In Berlin ist Holy Bowly jüngst gestartet und auch in Regensburg. Dass der Dienstleister gerade in der Oberpfalz tätig ist, hat seinen Grund: Holy Bowly geht aus der Grünzeug GmbH hervor, einem Start-up aus der Uni-Stadt. Die kleine Firma gibt die Reisführer „Vanilla Bean“ heraus. Ursprünglich hieß der Essenslieferdienst denn auch „Vanilla Lunch“.
In Berlin steuerte Holy Bowly zuletzt fast zwei Dutzend Ablieferorte an, in Regensburg ein Dutzend. Die Kunden waren offenbar sehr zufrieden. „Ich habe den Service in meine wöchentliche Lunch-Routine integriert und finde es toll, wie einfach alles funktioniert“, sagt Evan Swisher, sogenannter Community Lead beim Bürovermieter WeWork in Berlin. „Zu wissen, dass es nicht nur gut für mich, sondern auch gut für die Umwelt ist, ist ein großer Bonus.“
Bonnert ist seit Juli des vergangenen Jahres dabei, er war früher bei einem großen Konsumgüterhersteller und verbrachte mehrere Jahre in Schanghai. Der Betriebswirt löste als CEO den Gründer Fabian Kreipl ab, der sich nun um die Produktentwicklung kümmert.
Neun Mitarbeiter
In Asien sei ihm beim Tauchen aufgefallen, wie viel Plastik in den Meeren treibe, mitunter genau dieselben Verpackungen, die er selbst verkaufte. Daher sei es ihm heute besonders wichtig, Müll zu vermeiden. „Ich will Teil der Lösung sein, nicht des Problems.“ Neun Mitarbeiter beschäftigt Holy Bowly, das sich über Crowdfunding und Risikokapitalgeber finanziert.
Der bekannteste Konkurrent hierzulande ist wohl Lieferando, eine Marke des niederländischen Konzerns Takeaway. Dann ist da noch Hellofresh, ein börsennotiertes Unternehmen, das Pakete verschickt, in denen die Kunden alles finden, was sie zum Kochen brauchen.

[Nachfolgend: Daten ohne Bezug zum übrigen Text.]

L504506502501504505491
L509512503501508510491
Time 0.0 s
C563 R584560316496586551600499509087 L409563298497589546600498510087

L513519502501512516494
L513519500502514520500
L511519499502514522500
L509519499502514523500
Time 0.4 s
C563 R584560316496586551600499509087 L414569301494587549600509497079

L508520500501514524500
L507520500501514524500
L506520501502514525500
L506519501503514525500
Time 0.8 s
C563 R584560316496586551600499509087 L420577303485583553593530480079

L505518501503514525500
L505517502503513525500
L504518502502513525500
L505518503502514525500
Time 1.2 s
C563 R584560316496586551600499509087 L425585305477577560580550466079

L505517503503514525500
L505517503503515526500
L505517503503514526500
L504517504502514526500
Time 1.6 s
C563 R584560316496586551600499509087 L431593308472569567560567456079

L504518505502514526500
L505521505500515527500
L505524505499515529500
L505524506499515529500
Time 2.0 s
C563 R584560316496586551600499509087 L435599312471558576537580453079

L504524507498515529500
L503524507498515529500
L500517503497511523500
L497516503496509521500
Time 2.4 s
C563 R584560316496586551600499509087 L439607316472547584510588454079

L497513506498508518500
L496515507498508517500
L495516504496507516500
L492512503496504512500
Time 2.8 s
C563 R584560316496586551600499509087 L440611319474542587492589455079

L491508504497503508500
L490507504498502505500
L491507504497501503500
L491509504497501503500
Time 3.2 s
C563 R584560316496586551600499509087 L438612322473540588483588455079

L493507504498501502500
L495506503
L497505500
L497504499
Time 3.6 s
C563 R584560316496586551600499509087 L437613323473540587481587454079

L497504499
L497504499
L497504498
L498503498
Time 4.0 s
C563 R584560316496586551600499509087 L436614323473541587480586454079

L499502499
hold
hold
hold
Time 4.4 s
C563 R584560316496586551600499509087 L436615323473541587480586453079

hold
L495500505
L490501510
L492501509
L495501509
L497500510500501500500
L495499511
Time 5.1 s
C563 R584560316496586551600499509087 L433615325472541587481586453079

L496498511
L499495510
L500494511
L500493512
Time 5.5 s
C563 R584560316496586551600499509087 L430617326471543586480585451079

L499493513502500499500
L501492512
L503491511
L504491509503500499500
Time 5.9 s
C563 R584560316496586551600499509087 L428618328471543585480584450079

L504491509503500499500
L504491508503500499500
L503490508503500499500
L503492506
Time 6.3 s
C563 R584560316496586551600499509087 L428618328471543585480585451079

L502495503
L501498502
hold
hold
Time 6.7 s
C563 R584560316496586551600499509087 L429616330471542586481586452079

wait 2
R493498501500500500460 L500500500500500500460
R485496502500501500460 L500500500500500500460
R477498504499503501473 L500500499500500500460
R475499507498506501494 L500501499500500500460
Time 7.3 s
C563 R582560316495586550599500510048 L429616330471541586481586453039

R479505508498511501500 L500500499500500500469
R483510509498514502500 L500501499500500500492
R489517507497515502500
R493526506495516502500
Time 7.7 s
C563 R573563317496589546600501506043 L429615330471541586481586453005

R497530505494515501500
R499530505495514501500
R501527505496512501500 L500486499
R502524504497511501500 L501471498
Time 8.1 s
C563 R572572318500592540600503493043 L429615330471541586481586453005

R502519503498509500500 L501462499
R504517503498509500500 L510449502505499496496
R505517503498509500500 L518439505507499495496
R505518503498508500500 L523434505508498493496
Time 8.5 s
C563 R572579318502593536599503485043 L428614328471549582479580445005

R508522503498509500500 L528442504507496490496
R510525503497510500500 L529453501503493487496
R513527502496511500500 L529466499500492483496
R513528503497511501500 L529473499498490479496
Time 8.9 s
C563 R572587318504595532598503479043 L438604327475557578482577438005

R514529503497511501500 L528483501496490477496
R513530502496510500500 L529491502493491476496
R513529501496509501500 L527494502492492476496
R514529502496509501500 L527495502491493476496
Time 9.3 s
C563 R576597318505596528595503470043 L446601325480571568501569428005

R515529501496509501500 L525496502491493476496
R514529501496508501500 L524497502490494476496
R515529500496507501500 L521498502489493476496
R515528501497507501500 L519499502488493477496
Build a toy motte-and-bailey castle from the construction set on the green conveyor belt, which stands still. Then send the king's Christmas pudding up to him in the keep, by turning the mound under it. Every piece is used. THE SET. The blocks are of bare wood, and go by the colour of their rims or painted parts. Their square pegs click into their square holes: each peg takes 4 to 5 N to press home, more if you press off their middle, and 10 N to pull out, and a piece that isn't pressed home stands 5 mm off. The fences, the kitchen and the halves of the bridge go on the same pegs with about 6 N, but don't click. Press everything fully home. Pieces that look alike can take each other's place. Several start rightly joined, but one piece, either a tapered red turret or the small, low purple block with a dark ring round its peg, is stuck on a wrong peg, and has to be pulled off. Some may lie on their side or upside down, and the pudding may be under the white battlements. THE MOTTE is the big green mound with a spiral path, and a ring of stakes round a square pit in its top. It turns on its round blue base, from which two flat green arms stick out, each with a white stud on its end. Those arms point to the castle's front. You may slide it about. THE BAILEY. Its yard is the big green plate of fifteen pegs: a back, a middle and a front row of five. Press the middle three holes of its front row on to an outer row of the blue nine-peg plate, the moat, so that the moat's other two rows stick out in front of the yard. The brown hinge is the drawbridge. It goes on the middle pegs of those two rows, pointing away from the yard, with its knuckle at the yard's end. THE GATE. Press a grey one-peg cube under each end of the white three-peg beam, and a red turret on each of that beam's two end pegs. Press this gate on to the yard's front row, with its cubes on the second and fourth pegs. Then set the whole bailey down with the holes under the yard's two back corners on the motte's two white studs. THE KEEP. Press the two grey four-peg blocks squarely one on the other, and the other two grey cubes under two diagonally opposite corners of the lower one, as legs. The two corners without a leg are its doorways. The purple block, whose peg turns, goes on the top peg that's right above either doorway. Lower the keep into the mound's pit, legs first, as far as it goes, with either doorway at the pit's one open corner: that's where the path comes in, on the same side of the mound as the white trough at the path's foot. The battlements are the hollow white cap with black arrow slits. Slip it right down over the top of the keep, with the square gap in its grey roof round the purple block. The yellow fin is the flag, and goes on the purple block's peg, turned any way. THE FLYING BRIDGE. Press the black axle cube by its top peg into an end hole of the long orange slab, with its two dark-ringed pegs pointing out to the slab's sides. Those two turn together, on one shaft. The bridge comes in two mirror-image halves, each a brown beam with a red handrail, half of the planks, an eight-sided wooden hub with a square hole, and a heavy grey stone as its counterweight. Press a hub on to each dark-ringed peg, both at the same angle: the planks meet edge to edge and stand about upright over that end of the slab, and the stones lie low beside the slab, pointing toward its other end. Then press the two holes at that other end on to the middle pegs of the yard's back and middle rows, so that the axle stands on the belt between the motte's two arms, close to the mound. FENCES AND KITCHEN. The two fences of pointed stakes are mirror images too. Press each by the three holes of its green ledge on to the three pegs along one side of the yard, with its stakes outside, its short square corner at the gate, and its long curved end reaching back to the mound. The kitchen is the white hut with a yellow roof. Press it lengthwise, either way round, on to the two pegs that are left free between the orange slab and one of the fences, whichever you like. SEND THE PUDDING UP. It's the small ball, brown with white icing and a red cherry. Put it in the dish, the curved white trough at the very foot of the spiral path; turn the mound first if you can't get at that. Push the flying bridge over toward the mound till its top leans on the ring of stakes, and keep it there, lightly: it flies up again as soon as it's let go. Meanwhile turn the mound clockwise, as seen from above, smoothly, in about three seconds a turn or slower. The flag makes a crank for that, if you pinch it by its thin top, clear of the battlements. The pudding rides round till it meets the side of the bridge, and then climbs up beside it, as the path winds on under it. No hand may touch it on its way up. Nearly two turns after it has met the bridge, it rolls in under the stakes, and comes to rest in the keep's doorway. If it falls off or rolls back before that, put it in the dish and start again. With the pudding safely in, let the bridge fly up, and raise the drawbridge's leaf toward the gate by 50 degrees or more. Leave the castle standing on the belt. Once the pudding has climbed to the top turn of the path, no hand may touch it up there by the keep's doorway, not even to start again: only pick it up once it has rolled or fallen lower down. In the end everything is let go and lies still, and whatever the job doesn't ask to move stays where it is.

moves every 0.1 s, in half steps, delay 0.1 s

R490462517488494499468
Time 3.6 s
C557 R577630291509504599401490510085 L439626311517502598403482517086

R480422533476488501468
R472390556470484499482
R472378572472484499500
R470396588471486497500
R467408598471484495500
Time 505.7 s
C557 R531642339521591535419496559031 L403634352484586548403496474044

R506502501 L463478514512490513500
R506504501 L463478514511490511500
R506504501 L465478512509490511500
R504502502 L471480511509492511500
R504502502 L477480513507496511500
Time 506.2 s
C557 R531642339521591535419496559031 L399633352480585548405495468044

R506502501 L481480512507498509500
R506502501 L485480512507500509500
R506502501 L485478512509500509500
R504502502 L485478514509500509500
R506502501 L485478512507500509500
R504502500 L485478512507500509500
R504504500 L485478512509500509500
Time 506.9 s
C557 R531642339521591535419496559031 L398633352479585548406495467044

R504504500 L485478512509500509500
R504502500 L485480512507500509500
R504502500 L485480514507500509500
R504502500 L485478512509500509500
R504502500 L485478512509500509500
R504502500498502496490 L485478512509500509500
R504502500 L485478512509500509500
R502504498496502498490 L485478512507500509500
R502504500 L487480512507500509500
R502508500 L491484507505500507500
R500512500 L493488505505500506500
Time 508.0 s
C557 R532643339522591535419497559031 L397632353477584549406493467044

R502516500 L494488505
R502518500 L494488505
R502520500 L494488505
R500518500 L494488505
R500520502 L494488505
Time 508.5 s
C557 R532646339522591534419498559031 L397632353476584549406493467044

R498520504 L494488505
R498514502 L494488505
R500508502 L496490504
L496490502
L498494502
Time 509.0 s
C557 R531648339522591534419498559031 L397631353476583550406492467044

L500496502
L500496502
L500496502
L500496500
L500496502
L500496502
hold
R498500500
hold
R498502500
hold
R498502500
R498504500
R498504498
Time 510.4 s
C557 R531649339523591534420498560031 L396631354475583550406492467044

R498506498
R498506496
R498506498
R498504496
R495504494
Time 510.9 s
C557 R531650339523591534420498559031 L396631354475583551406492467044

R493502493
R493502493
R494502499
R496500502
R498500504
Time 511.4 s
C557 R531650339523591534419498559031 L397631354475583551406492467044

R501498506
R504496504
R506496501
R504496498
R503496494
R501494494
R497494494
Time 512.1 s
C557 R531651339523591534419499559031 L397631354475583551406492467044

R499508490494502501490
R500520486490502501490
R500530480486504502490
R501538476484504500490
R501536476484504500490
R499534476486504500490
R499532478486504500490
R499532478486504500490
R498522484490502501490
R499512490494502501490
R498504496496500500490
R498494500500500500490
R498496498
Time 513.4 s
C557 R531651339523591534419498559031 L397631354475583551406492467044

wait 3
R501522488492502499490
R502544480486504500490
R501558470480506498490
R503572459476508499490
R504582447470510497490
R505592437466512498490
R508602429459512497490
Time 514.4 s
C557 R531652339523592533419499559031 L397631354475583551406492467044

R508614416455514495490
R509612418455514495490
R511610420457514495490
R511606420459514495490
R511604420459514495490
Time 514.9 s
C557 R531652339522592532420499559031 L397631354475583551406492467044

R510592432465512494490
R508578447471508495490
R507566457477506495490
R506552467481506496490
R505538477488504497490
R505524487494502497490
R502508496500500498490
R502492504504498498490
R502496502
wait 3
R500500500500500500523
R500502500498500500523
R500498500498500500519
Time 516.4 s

Und es entstehen in diesen Tagen auch regionale Konkurrenten. Support Your Local Gastro etwa ist eine Liefer-Initiative, um Gasthäuser zu unterstützen, die in diesen Tagen nicht öffnen dürfen. Sie setzt ebenfalls auf Mehrwegverpackung.
An seinen heiligen, umweltfreundlichen Schüsseln hält Bonnert trotz Corona eisern fest. In den beteiligten Gaststätten sei garantiert, dass sie bei mindestens 85 Grad gewaschen würden. „Vor allem jetzt, wo immer mehr Menschen online Lebensmittel und Essen bestellen, türmen sich die Müllberge“, meint der Unternehmer. Da sei Holy Bowly die richtige Alternative für eine nachhaltige Versorgung.